1]需要获取sqlContext,如下所示。

val sqlContext = new org.apache.spark.sql.SQLContext(sc)
import sqlContext.implicits._

这解决了我的问题。下面的代码片段下面用于获取sqlcontext。 val sqlContext = spark.sqlContext (这种方式适用于spark-shell)

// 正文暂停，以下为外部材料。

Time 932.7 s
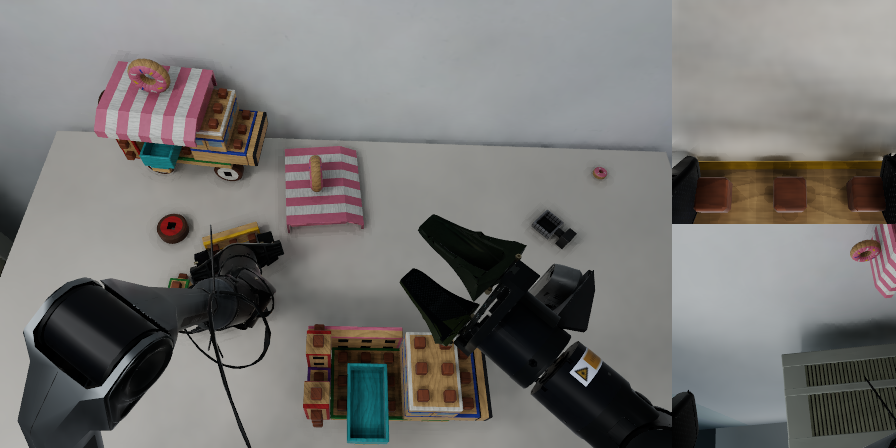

2] 案例类需要不在方法中。大多数博客也提到了这一点。

答案 1 :(得分:0)

在DataBricks中使用笔记本将我的代码转换为简单函数也遇到了同样的问题。必须从该函数中取消声明该类,并且一切运行良好:

%scala

case class className(param1 : String,
                      param2 : String,
                      ...
                      lastoaram : Double)

def myFunction(params) = {
a lot of code 
...
var myVarBasedOnClasseDefinition = Seq(myVarBasedOnClasseDefinition ("init","init","init",0.0,0.0,"init",0.0))
for(iteration <- iterator) myVarBasedOnClasseDefinition = myVarBasedOnClasseDefinition ++ additionnalSequence
display(myVarBasedOnClasseDefinition.toDF())
}

希望这会有所帮助,因为在我的搜索开始时“案例类需要脱离方法”这句话似乎并没有真正适用于我的案例,并且使用类似过程的代码都可以正常工作。